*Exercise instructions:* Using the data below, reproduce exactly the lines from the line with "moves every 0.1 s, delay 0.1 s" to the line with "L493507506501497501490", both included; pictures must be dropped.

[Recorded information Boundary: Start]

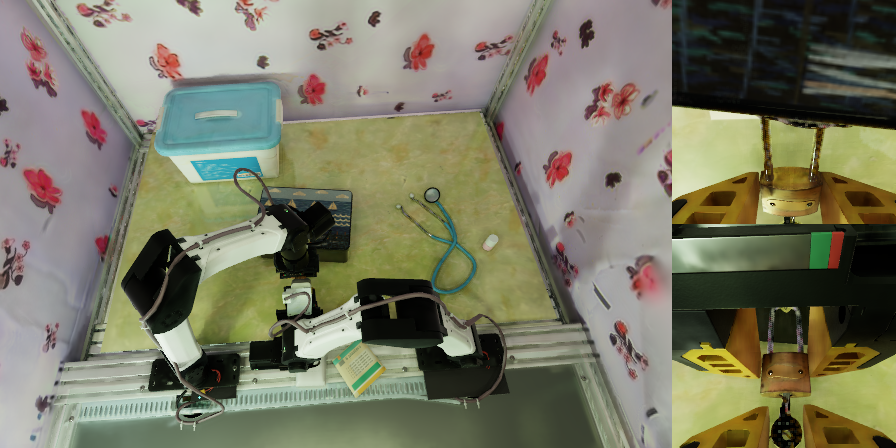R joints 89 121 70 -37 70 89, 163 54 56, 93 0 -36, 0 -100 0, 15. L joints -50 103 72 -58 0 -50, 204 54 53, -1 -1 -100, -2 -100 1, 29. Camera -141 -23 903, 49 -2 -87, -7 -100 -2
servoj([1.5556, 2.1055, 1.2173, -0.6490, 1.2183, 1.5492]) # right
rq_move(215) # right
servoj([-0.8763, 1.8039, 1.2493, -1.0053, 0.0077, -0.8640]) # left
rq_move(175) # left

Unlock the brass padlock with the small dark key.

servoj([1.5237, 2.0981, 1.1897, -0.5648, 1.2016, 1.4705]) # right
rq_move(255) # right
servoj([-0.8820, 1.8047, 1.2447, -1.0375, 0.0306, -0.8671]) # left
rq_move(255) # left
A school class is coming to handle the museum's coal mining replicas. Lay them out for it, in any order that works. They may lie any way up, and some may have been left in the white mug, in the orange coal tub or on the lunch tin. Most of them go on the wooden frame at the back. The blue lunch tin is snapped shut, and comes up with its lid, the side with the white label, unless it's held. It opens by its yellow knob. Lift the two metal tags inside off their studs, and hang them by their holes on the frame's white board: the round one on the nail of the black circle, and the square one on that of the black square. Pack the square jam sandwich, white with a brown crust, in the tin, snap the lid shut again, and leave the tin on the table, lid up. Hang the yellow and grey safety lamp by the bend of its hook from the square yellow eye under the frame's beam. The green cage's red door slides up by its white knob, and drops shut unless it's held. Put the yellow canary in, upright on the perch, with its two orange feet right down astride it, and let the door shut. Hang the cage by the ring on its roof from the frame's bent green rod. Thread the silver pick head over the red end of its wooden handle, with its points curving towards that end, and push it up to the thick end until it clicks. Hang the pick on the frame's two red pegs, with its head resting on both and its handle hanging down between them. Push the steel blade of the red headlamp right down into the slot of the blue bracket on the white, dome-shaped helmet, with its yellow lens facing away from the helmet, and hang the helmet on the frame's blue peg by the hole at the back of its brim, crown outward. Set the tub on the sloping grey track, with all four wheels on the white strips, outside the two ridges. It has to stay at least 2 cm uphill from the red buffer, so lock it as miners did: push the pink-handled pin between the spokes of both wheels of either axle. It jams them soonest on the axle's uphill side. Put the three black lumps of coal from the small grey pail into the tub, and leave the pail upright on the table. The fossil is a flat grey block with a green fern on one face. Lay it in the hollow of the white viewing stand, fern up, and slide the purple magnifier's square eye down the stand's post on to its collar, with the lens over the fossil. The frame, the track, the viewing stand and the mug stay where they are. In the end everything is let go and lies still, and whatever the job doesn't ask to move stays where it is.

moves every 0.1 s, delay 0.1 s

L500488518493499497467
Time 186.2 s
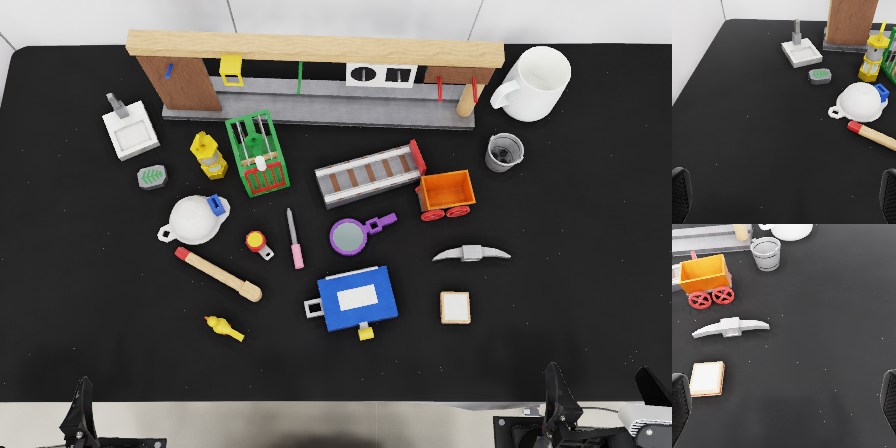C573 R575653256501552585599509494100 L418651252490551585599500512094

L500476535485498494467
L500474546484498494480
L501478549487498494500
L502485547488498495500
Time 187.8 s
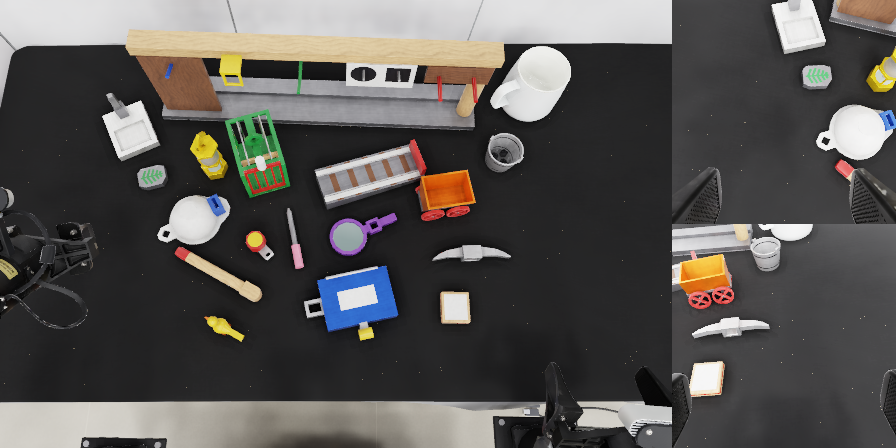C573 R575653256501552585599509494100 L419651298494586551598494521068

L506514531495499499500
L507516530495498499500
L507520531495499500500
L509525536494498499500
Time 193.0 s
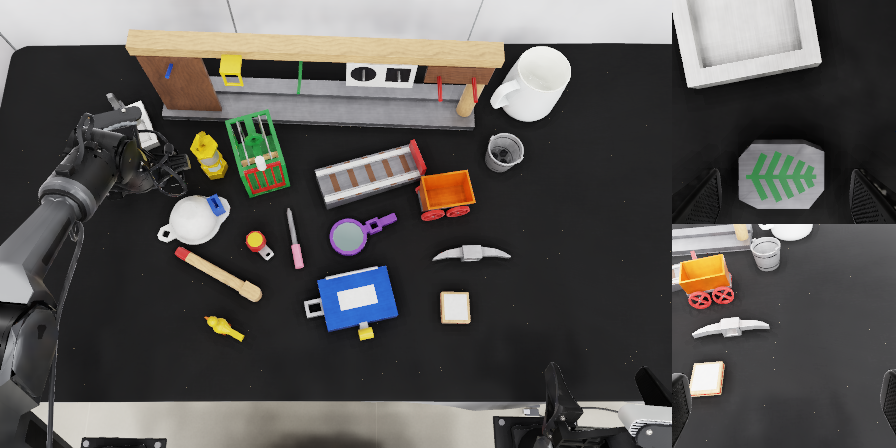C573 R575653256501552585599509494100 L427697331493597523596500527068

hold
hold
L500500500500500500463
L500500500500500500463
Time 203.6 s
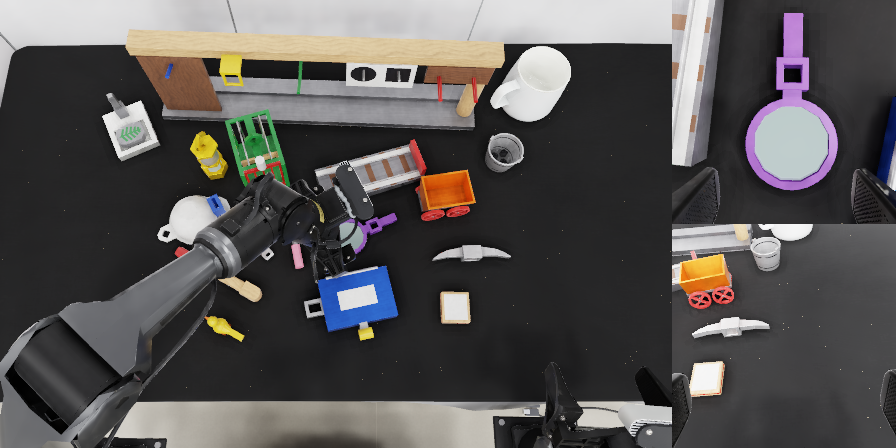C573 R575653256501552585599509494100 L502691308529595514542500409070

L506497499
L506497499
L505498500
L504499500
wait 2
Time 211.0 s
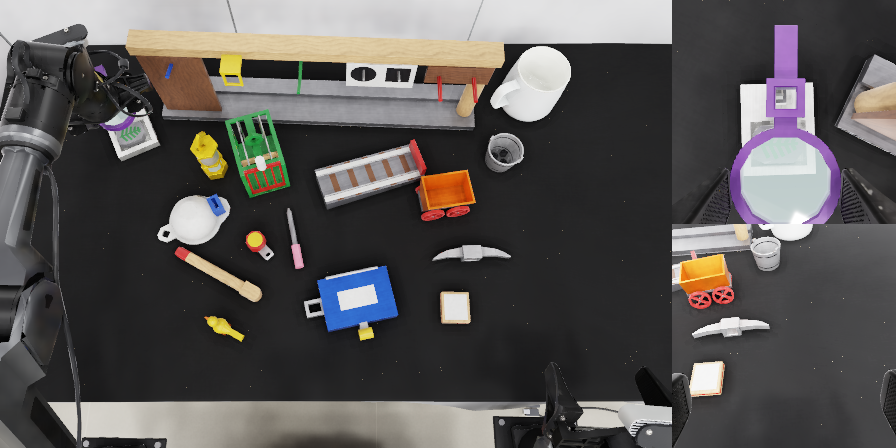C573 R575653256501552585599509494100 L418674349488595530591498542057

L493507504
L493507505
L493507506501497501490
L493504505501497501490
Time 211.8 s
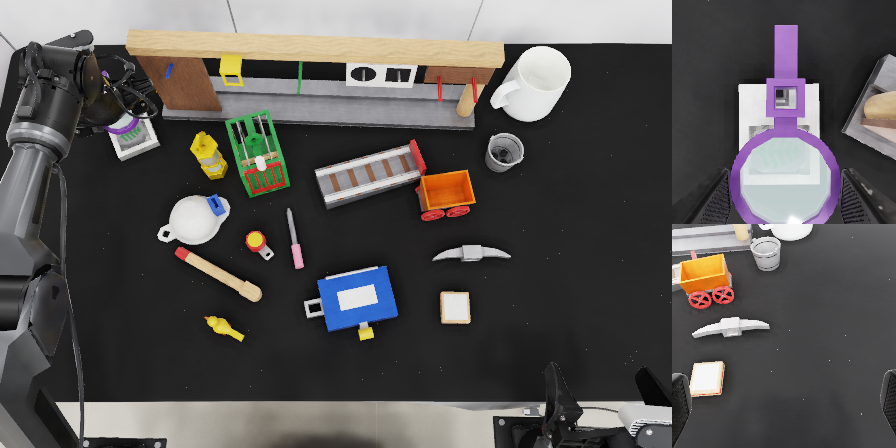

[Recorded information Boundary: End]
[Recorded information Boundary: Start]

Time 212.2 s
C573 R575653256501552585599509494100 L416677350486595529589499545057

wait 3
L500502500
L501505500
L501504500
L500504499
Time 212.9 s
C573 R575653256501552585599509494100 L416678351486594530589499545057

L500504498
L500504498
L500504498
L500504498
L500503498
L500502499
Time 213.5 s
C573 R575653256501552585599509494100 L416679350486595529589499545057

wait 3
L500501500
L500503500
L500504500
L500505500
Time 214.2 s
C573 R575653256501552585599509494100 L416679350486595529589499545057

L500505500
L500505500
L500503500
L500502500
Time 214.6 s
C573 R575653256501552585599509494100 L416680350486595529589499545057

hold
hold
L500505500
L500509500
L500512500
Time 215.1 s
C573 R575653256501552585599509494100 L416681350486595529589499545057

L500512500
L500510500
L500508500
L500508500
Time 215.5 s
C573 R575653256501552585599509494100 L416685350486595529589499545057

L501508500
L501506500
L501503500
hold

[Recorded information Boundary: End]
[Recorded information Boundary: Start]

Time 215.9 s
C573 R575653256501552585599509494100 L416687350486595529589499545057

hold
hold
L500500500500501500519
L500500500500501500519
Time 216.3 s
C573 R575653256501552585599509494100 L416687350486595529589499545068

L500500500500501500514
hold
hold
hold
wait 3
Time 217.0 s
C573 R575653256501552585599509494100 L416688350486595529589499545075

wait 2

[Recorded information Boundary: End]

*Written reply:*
moves every 0.1 s, delay 0.1 s

L500488518493499497467
Time 186.2 s
C573 R575653256501552585599509494100 L418651252490551585599500512094

L500476535485498494467
L500474546484498494480
L501478549487498494500
L502485547488498495500
Time 187.8 s
C573 R575653256501552585599509494100 L419651298494586551598494521068

L506514531495499499500
L507516530495498499500
L507520531495499500500
L509525536494498499500
Time 193.0 s
C573 R575653256501552585599509494100 L427697331493597523596500527068

hold
hold
L500500500500500500463
L500500500500500500463
Time 203.6 s
C573 R575653256501552585599509494100 L502691308529595514542500409070

L506497499
L506497499
L505498500
L504499500
wait 2
Time 211.0 s
C573 R575653256501552585599509494100 L418674349488595530591498542057

L493507504
L493507505
L493507506501497501490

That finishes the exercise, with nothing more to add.